Perkara lahan tersebut dimenangkan pihak Bank BPR Pande Artha Dewata selaku pihak pemohon eksekusi. Sedangkan Desa Adat Banjar Anyar dan Klian Banjar Pekraman Dajan Tenten selaku termohon.
Juru sita PN Tabanan I Nyoman Windia menyebut eksekusi lahan yang berada di Banjar Tenten Desa Banjar Anyar ini berdasarkan putusan risalah lelang. Putusan lelang itu sama dengan putusan pengadilan yang sifatnya bisa memaksa.
Sebelumnya dalam perkara sengketa lahan ini sempat adanya permohonan perlawanan dari pihak termohon dalam hal ini Desa Adat Banjar Anyar diwakili oleh Jero bendesa adat dan Kelian Banjar Tenten.
Dimana dalam perlawanan hukum itu sudah ada putusan PN Tabanan yakni NO. Artinya gugatan tidak dapat diterima karena mengandung cacat formil atau tidak memenuhi syarat formal.
“Jadi Desa Adat Banjar Anyar ini, mereka pernah mengajukan upaya hukum sampai tingkat banding di PN Tinggi Denpasar, namun kalah justru PN Tinggi Denpasar menguatkan putusan PN Tabanan,” tutur Windia.

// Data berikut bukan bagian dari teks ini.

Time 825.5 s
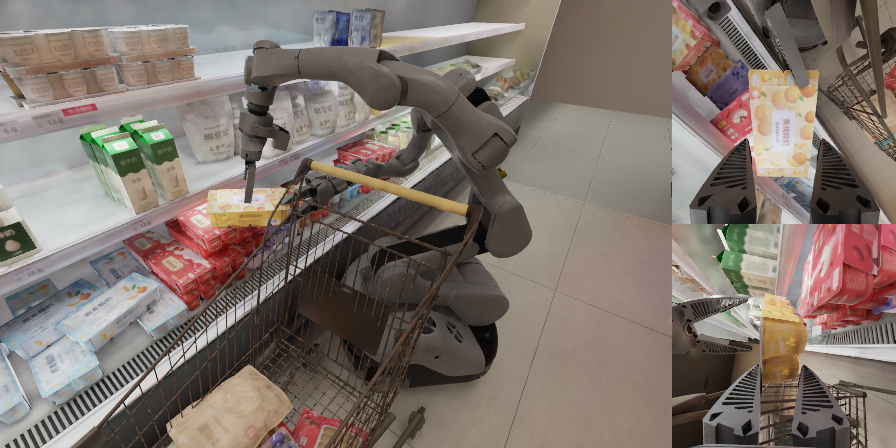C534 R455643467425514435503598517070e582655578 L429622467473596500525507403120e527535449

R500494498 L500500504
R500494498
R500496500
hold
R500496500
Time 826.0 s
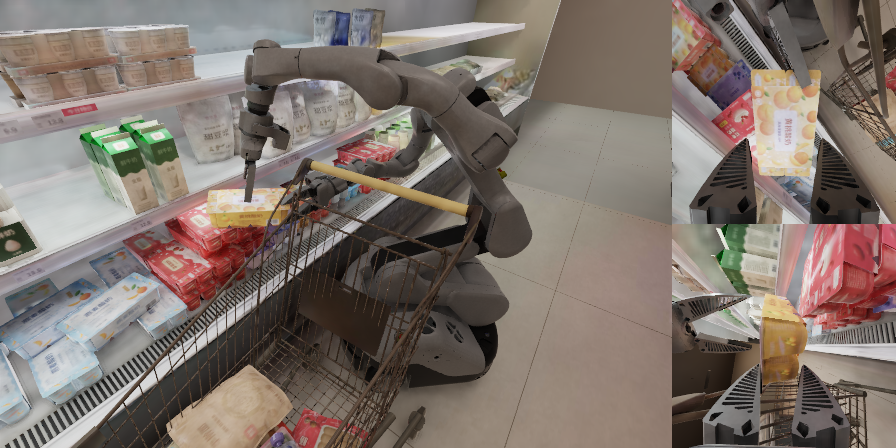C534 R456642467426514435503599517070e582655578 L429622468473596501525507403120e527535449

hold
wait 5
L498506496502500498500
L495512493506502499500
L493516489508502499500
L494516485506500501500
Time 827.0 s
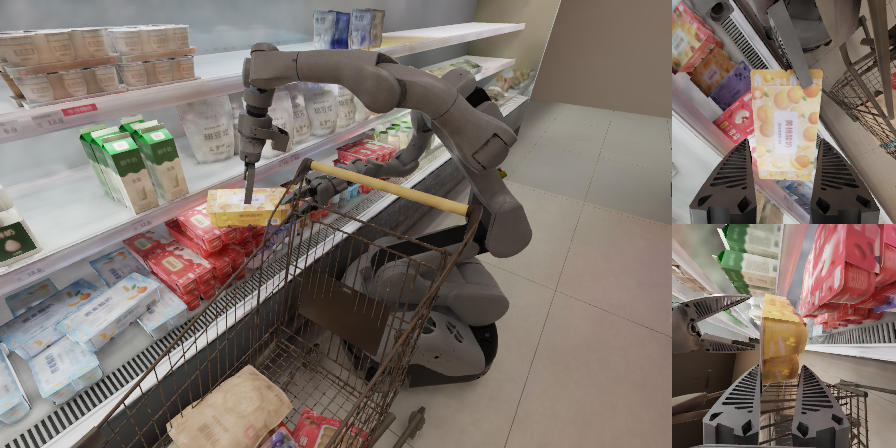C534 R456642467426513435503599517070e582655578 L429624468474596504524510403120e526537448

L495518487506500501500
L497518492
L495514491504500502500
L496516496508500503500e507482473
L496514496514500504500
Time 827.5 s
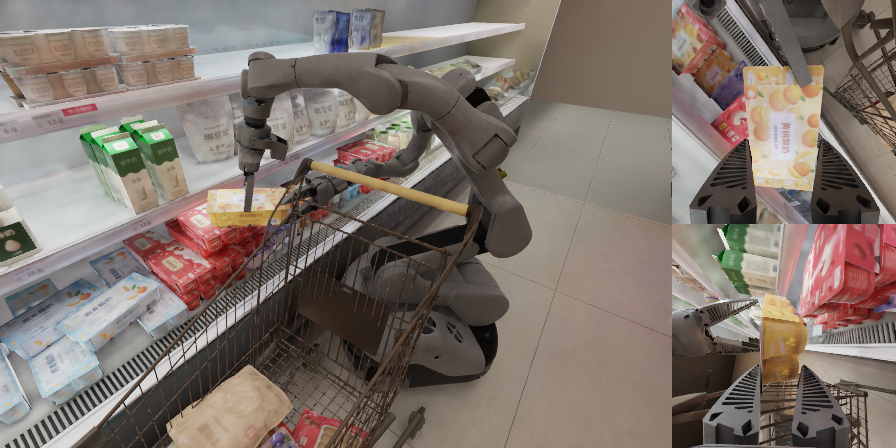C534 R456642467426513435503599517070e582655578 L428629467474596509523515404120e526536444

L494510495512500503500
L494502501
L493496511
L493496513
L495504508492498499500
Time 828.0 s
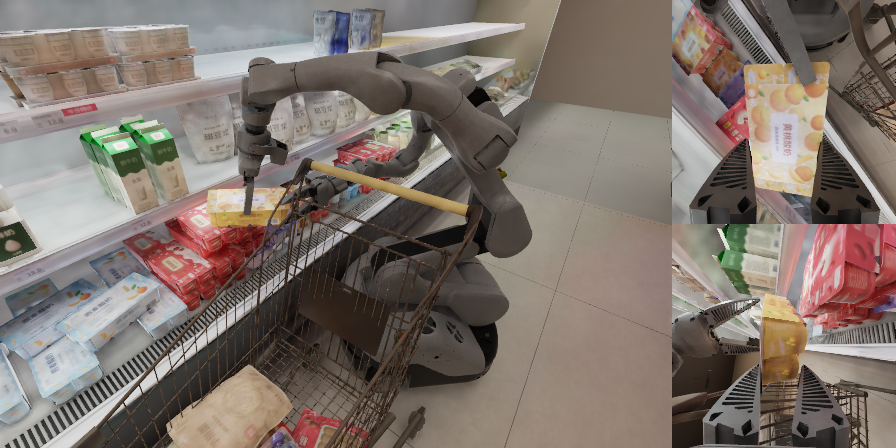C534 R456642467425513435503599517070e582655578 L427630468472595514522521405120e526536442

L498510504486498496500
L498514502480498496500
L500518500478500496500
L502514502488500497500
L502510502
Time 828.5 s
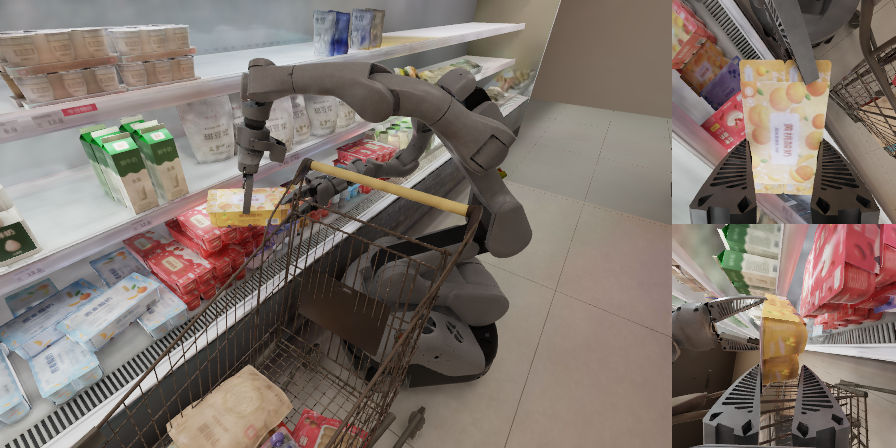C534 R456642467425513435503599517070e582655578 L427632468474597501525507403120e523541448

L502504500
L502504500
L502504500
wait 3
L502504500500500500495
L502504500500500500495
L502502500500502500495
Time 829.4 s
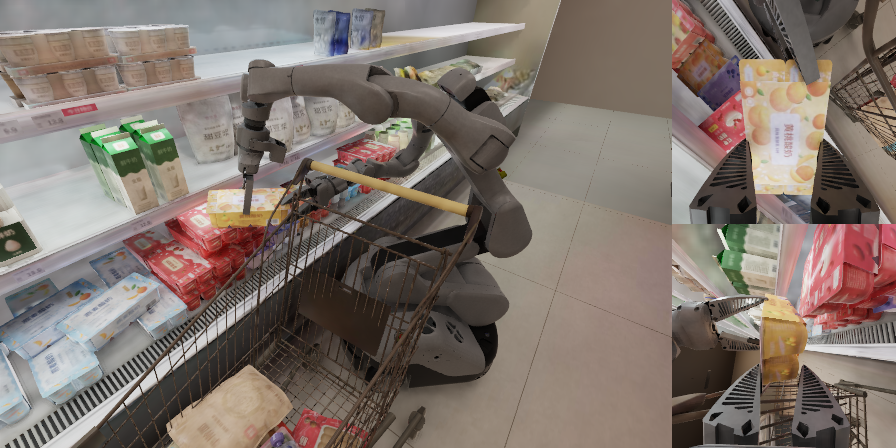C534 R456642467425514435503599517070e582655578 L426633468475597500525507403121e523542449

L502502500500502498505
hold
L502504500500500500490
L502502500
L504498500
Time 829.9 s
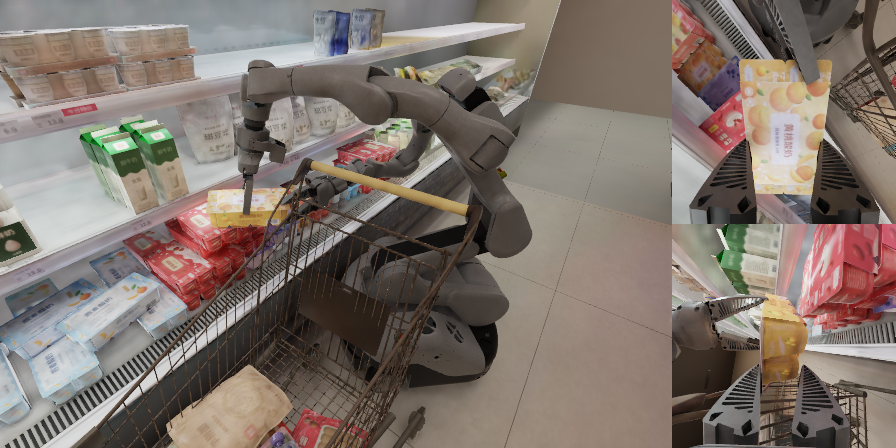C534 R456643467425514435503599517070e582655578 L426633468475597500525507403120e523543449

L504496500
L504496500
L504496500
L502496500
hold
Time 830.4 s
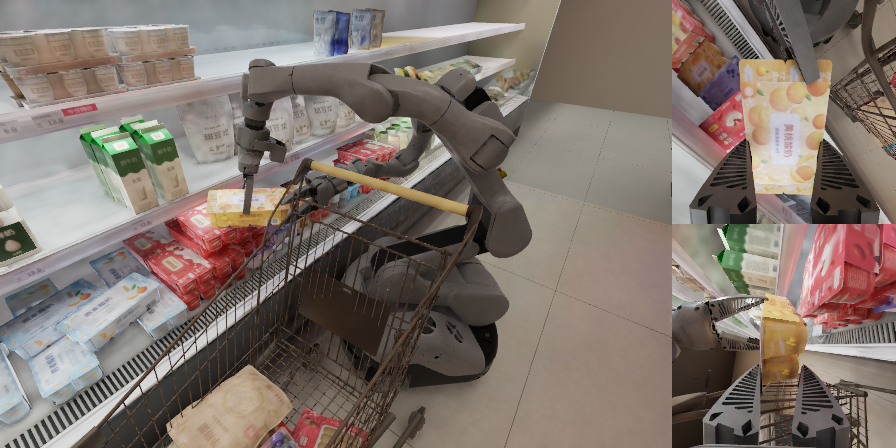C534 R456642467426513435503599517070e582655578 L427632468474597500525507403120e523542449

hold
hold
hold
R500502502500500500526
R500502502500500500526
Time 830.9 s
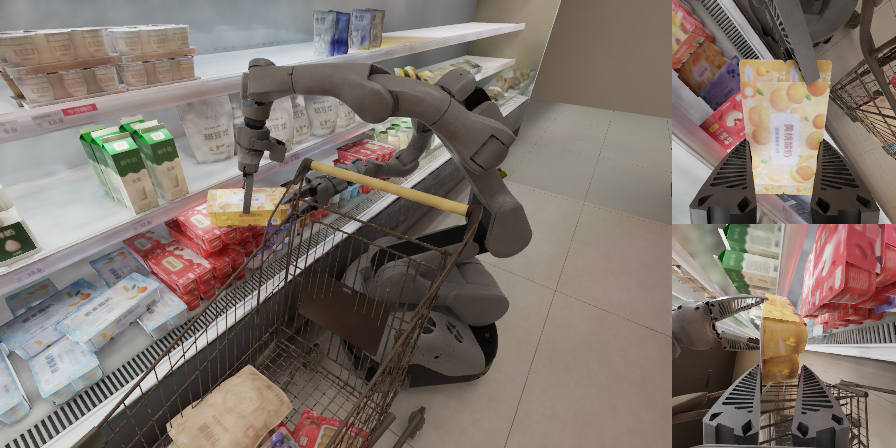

Karena ada putusan ini dan risalah lelang. Kemudian tidak dilakukan upaya hukum berupa kasasi dari Desa Adat Banjar Anyar. Disisi lain hak dari termohon sudah habis waktunya untuk melakukan gugatan, maka putusan sudah dianggap ikrah.
“Sehingga kami di PN Tabanan melanjutkan untuk proses eksekusi lahan seluas 469 M2 ini,” ungkap Windia.
Sementara Bendesa Adat Banjar Anyar I Made Raka mengatakan dirinya yang mewakili masyarakat adat Desa Banjar tidak menerima dengan putusan pengadilan dengan dilakukan eksekusi lahan saat ini.
“Respon masyarakat kami jelas dalam hati warga tidak terima, karena dari dulu mereka tahu bahwa tanah seluas 469 M2 adalah tanah ayahan desa milik Desa Adat Banjar Anyar,” ungkap Made Raka.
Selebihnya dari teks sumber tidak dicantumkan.